8 Gij zult hetzelve hol van planken maken; gelijk als Hij u op den berg gewezen heeft, alzo zullen zij doen.
Tu feras l'autel creux et en panneaux, selon le modèle qui t'a été montré sur la montagne; c'est ainsi que tu le feras.
9 Gij zult ook den voorhof des tabernakels maken; aan den zuidhoek zuidwaarts, zullen aan den voorhof behangselen zijn van fijn getweernd linnen; de lengte ener zijde zal honderd ellen zijn.
Tu formeras, pour le tabernacle, un parvis du côté du sud; les tentures du parvis seront de lin filé, longues de cent coudées de ce côté.
10 Ook zullen zijn twintig pilaren, en derzelver twintig voeten, van koper zijn; de haken dezer pilaren, en hun banden zullen van zilver zijn.
Il aura vingt colonnes avec vingt bases; leurs anneaux et les agrafes seront revêtus d'argent.
11 Alzo zullen ook aan den noorderhoek, in de lengte, de behangsels honderd ellen lang zijn; en zijn twintig pilaren, en derzelver twintig voeten, van koper; de haken der pilaren, en derzelver banden zullen van zilver zijn.
De même, du côté du nord, la tenture sera de cent coudées de long, avec vingt colonnes, et leurs vingt bases d'airain; et tu revêtiras d’argent les bases, les anneaux et les agrafes.
12 En in de breedte des voorhofs, aan den westerhoek, zullen behangselen zijn van vijftig ellen; hun pilaren tien, en derzelver voeten tien.
La largeur du parvis, du côté de la mer, sera de cinquante coudées, avec dix colonnes et dix bases.
13 Van gelijken zal de breedte des voorhofs, aan den oosterhoek oostwaarts, van vijftig ellen zijn.
La largeur du parvis, à l'orient, sera de cinquante coudées, avec dix colonnes et dix bases.
14 Alzo dat er vijftien ellen der behangselen op de ene zijde zijn; hun pilaren drie, en hun voeten drie;
Et les tentures du parvis auront, d'un côté, douze coudées de haut, avec trois colonnes et trois bases.
15 En vijftien ellen der behangselen aan de andere zijde; hun pilaren drie, en hun voeten drie.
De l'autre côté, les tentures auront quinze coudées, avec trois colonnes et trois bases.
16 In de poort nu des voorhofs zal een deksel zijn van twintig ellen, hemelsblauw, en purper, en scharlaken, en fijn getweernd linnen, geborduurd werk; de pilaren vier, en hun voeten vier.

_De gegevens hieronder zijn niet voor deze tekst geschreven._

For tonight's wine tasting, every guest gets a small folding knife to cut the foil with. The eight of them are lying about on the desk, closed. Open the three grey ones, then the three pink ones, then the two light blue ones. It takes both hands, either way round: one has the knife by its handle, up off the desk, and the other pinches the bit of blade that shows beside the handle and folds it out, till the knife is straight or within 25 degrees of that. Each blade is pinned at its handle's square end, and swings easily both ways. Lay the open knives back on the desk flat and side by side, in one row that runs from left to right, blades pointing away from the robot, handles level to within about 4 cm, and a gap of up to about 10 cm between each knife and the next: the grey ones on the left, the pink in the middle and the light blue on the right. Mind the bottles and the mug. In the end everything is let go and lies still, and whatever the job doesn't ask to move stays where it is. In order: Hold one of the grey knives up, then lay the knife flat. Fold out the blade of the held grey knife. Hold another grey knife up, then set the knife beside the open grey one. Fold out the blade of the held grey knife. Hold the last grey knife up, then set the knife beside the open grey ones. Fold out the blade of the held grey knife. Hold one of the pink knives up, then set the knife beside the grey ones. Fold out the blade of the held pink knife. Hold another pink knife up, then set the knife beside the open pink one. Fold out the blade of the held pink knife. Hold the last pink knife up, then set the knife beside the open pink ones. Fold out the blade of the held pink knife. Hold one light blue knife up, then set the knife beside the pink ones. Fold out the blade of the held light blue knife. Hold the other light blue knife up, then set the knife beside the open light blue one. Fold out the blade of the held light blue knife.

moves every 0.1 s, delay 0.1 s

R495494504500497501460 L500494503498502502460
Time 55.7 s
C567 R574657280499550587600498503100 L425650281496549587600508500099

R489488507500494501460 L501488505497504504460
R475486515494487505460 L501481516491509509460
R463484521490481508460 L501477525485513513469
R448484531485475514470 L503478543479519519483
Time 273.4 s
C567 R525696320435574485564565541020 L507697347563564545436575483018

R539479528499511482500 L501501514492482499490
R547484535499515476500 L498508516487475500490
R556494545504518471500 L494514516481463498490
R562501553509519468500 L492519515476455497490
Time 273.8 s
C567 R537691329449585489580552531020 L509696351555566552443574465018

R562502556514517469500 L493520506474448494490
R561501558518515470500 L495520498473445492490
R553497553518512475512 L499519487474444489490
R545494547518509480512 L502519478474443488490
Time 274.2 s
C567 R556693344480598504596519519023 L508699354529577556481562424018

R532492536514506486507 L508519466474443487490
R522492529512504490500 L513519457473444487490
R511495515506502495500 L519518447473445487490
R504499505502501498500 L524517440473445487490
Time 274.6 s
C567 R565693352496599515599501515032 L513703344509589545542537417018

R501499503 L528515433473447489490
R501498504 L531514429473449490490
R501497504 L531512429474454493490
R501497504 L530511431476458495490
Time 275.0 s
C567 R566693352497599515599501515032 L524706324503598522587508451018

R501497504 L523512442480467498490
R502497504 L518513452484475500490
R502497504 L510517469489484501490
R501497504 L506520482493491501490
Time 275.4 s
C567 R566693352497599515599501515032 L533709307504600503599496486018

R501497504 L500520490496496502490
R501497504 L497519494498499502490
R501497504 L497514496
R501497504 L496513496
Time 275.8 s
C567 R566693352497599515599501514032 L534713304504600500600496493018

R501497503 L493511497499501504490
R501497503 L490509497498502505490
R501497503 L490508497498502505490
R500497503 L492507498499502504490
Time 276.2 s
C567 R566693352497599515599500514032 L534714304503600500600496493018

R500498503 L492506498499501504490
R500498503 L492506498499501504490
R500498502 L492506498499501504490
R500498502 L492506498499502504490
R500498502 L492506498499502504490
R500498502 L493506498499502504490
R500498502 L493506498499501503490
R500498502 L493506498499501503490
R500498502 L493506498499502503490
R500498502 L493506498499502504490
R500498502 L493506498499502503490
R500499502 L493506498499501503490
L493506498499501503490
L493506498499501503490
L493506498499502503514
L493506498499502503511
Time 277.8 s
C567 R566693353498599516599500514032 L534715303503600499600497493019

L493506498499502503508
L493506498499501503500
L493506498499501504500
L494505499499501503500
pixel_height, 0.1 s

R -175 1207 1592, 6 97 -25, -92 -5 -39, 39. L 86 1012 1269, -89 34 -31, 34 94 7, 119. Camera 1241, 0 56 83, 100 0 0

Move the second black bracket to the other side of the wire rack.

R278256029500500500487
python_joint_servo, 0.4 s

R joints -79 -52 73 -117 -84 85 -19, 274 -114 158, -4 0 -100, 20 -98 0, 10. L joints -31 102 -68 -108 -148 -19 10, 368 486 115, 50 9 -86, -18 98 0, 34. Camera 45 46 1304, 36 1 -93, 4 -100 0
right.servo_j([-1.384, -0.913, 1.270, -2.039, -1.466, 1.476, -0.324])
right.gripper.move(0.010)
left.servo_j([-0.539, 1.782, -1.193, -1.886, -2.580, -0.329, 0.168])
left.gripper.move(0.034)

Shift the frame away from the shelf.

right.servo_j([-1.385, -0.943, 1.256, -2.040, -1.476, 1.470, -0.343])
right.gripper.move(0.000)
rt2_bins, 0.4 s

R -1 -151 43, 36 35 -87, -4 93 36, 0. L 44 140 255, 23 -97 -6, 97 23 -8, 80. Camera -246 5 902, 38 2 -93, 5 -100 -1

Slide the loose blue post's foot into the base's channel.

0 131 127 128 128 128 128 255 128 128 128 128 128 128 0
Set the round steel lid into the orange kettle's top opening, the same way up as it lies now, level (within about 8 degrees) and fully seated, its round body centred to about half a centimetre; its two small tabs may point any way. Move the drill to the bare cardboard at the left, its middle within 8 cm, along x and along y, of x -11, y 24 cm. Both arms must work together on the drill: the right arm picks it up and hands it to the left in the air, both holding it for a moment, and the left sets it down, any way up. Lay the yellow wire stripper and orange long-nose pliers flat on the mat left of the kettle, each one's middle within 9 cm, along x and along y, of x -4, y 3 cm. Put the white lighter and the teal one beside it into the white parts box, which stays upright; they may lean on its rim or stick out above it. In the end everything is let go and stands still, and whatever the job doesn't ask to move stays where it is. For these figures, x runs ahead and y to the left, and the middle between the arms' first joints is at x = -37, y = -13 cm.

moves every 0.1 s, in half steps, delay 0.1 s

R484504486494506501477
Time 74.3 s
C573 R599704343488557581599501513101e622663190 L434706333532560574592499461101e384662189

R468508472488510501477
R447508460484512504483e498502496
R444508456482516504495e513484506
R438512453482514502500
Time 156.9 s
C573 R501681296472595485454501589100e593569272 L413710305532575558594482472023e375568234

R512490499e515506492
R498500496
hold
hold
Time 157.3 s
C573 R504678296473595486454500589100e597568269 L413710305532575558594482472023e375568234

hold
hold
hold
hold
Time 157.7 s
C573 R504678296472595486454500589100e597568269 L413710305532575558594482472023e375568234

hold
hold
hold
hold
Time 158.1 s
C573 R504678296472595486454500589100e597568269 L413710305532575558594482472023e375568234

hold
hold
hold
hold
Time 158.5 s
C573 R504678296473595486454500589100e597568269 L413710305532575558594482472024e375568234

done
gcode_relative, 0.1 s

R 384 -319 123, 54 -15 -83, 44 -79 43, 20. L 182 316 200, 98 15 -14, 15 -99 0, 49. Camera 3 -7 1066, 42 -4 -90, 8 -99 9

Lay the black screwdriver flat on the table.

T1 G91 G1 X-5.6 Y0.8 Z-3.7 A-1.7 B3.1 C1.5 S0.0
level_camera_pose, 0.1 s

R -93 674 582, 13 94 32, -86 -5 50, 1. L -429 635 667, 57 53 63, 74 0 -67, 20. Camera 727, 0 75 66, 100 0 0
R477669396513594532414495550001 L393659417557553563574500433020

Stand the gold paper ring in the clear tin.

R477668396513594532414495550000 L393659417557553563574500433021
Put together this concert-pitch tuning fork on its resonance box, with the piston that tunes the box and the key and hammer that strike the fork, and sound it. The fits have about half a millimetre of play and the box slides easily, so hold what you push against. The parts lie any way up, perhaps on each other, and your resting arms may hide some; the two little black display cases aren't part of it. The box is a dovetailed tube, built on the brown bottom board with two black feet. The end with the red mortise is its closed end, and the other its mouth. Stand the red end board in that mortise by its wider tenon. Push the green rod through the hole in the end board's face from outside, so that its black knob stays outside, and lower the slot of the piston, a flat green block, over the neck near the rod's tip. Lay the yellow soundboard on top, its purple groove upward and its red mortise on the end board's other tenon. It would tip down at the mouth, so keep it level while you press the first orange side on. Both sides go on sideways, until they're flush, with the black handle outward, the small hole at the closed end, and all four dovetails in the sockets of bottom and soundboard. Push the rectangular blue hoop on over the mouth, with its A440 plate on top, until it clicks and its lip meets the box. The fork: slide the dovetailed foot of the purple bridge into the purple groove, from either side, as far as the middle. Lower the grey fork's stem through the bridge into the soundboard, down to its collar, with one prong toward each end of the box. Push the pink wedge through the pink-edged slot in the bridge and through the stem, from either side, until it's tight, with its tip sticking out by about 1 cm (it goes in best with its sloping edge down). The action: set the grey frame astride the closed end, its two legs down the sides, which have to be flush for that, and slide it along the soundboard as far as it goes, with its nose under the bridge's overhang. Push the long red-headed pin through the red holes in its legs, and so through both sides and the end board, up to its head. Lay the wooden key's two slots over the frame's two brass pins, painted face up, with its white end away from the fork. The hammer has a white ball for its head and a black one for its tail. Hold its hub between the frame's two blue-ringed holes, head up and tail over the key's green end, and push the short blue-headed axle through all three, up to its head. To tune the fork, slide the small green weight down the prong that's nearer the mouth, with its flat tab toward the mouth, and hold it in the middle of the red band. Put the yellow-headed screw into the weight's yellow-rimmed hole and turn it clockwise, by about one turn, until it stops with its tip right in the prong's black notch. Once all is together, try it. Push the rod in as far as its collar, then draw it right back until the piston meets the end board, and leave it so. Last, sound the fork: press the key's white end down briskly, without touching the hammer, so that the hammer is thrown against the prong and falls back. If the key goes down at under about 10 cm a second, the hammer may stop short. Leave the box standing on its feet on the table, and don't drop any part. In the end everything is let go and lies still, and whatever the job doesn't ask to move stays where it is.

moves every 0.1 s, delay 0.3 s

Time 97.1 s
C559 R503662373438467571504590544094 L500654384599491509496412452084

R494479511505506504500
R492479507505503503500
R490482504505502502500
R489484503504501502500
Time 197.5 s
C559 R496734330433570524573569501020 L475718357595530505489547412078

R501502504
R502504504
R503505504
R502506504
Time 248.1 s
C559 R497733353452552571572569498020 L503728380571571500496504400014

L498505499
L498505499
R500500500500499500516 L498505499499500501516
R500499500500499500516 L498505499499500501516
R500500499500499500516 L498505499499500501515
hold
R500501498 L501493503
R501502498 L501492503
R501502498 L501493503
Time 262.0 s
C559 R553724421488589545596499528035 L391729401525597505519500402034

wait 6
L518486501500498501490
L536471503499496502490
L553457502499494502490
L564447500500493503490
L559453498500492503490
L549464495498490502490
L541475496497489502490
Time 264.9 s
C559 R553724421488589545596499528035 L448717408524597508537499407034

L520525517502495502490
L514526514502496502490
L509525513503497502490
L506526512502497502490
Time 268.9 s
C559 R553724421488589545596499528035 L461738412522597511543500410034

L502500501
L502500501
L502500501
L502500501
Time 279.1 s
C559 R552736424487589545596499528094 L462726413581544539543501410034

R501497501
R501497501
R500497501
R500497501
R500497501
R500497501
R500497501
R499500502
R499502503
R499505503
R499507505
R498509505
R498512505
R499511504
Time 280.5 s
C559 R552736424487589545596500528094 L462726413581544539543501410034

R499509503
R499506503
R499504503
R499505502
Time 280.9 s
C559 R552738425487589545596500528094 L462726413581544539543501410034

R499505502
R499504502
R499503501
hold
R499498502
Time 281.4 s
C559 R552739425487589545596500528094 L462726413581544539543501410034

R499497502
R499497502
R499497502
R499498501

À la porte du parvis, il y aura un voile haut de vingt coudées en hyacinthe, pourpre, écarlate filé et lin filé, avec broderies à l'aiguille; il aura quatre colonnes et quatre bases.
17 Al de pilaren des voorhofs zullen rondom met zilveren banden bezet zijn; hun haken zullen van zilver zijn, maar hun voeten zullen van koper zijn.
Toutes les colonnes, autour du parvis, seront revêtues d'argent; elles auront des chapiteaux d'argent, et des bases d'airain.
18 De lengte des voorhofs zal honderd ellen zijn, en de breedte doorgaans vijftig, en de hoogte vijf ellen, van fijn getweernd linnen; maar hun voeten zullen van koper zijn.
Le parvis aura, des deux côtés, cent coudées de long, et devant et derrière cinquante coudées de large; ses tentures auront en hauteur vingt-cinq coudées, et les colonnes auront des bases d'airain.
19 Aangaande al het gereedschap des tabernakels, in al deszelfs dienst, ja, al zijn pennen, en al de pennen des voorhofs, zullen van koper zijn.
Et tout l’ameublement, et tous les ustensiles, et les piquets du parvis seront d'airain.
20 Gij nu zult den kinderen Israels gebieden, dat zij tot u brengen reine olie van olijven, gestoten tot den luchter, dat men geduriglijk de lampen aansteke.
Ordonne encore aux fils d'Israël de te donner de l’huile d'olive, sans lie, pure, pilée au mortier, pour brûler et éclairer; car la lampe doit brûler toujours,
21 In de tent der samenkomst, van buiten den voorhang, die voor de getuigenis is, zal ze Aaron en zijn zonen toerichten, van den avond tot den morgen, voor het aangezicht des HEEREN; dit zal een eeuwige inzetting zijn voor hun geslachten, vanwege de kinderen Israels.
Dans le tabernacle du témoignage, devant le voile de l'alliance; Aaron et ses fils la feront brûler devant le Seigneur du soir au matin. C'est une loi perpétuelle pour toutes les générations des fils d'Israël.